Turning 60, A 'Happy And Contented' Billy Joel Looks Back

It's April in Manhattan but winter is lingering, a fact Billy Joel notices as he looks out the window of his West Village townhouse.

Joel is mildly surprised. "Oh, my God, it's snowing, look at this."

Yet not much surprises Joel as he approaches his 60th birthday, taking a break from the massively successful Face 2 Face tour with Elton John.

He has sold millions of records, owns multiple box-office records, has endured personal and professional highs and lows, and has firmly secured his place in rock'n'roll history. Those who know him best say Joel's in a good place now, although that may not always have been the case.

"It's a different Billy I'm seeing on this tour, a very happy and contented one," John says. "He's always been funny, always been razor-sharp, but this is a very happy and contented Billy, and I'm very happy that he's found that space to be in."

Joel turns 60 May 9, a milestone he plans on marking with "a nice, big dinner, eat really good food and enjoy each other's company. There's not going to be any wing-ding masquerade ball, no over-the-top rock'n'roll affair, just a big family dinner." Joel seems, in a word, comfortable. He's generous with his time, warm and witty in his recollections and seemingly at peace. And he still doesn't take any shit from anybody.

Do you do any kind of assessment at this point of your life and career?

I'm not a looking-back kind of person. What I've realized about turning 60 is I'm not just one age, I'm every age I've ever been. Sometimes I'm 11, sometimes 16, sometimes I'm 25, sometimes I'm 38, sometimes I'm 42, sometimes I'm in my 50s. I'm all over the place. And it comes in handy, especially in this line of work.

Growing up in Hicksville, N.Y., was being a professional musician a dream of yours?

Oh, yeah, I knew when I was a little boy I was going to have some kind of career with music, because I've loved music as long as I can remember.

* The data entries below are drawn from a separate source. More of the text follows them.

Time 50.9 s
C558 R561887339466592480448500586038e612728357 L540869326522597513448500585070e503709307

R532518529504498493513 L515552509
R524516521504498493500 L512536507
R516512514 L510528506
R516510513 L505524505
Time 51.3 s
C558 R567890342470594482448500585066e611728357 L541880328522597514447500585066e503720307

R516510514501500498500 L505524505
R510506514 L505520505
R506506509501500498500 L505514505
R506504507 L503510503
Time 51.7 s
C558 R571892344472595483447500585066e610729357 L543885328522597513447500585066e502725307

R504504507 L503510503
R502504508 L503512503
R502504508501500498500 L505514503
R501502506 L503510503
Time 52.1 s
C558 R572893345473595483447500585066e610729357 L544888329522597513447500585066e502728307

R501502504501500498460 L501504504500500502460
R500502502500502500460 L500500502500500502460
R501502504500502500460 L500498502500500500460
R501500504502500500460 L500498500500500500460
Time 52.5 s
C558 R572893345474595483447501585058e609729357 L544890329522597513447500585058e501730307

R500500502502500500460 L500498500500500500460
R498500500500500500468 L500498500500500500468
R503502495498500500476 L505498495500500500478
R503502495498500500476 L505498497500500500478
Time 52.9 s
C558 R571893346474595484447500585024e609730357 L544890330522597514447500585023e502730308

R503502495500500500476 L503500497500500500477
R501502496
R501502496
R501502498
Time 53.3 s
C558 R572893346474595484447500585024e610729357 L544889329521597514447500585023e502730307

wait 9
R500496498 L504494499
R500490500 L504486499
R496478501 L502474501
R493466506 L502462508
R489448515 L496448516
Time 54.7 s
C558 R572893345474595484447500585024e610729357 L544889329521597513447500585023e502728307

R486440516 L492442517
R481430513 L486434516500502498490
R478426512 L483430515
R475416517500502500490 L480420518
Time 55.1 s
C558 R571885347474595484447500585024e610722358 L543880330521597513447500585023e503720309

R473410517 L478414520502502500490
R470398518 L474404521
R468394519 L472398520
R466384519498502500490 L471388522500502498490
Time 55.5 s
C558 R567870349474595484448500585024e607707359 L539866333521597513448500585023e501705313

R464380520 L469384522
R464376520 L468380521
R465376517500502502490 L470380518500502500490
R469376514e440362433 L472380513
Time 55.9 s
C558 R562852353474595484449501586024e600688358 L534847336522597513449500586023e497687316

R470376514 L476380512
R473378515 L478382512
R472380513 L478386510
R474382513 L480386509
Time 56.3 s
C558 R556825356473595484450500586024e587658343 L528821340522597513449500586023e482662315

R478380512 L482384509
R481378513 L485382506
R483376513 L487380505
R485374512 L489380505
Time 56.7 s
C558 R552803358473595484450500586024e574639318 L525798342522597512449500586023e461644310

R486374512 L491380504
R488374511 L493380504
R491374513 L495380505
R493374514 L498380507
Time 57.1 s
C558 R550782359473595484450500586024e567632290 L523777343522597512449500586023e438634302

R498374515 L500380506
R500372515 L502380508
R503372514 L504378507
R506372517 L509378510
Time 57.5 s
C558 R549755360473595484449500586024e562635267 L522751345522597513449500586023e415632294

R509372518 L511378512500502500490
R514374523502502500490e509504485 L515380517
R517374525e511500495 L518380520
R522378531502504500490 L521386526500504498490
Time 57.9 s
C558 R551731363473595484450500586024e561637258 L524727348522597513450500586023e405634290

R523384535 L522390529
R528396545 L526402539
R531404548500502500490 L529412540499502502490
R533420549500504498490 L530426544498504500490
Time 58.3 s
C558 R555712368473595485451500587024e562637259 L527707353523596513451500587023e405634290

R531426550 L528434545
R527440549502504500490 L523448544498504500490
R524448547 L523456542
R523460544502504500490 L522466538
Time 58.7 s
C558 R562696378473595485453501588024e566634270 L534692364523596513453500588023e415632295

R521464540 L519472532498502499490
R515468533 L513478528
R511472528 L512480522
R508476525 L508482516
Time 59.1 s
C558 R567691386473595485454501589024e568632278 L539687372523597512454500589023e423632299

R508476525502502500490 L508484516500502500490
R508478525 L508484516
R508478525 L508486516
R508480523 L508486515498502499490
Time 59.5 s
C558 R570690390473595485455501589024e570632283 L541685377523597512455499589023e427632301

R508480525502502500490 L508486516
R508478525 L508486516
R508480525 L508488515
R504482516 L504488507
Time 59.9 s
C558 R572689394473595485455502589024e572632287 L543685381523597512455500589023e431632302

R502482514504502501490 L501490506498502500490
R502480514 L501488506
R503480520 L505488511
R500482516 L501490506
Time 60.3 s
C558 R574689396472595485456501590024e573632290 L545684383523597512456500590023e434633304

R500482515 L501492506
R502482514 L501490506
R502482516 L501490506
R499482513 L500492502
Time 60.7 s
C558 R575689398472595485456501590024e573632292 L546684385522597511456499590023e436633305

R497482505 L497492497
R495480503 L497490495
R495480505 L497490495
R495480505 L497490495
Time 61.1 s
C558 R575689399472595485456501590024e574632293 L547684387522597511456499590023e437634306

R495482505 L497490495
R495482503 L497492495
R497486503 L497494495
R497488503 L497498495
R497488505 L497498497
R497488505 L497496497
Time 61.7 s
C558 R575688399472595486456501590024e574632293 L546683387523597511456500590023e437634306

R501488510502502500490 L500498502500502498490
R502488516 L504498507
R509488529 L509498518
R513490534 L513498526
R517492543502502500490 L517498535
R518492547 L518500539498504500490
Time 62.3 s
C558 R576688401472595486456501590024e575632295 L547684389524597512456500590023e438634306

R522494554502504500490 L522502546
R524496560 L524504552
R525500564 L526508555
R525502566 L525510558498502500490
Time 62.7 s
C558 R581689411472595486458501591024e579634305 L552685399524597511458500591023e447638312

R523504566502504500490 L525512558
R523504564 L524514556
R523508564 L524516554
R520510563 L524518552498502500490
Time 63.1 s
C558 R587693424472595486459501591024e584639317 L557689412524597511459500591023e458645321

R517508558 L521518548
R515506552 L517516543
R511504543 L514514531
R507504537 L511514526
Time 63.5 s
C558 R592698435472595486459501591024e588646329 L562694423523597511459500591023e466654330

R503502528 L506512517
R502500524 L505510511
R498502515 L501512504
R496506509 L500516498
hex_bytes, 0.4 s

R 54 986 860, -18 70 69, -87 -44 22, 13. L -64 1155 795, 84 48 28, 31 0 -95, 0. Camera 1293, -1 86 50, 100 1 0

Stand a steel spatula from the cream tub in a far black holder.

I just didn't know what form it would take. Hicksville is just a blue-collar area, working-class people. Most people after high school went into the service, some went on to college. Being a musician wasn't really a viable option for people from that neck of the woods.

But, we were right next to New York City, so we got all that music coming out of New York. There were always great bands coming through, great music on the radio, always something exciting in New York City.

I knew when I played my first gig in 1964, the same year the Beatles came out. I hooked up with a band [the Echoes] and played at a church dance. I just had such a blast doing it. We were making this great noise, this girl I had a crush on actually looked at me. And then at the end of the night the priest gave us each $15. I guess in 1964 that was like $15,000 to a kid that age. So I said, "That's it. That's what I'm doing." And there was never any question about it after that.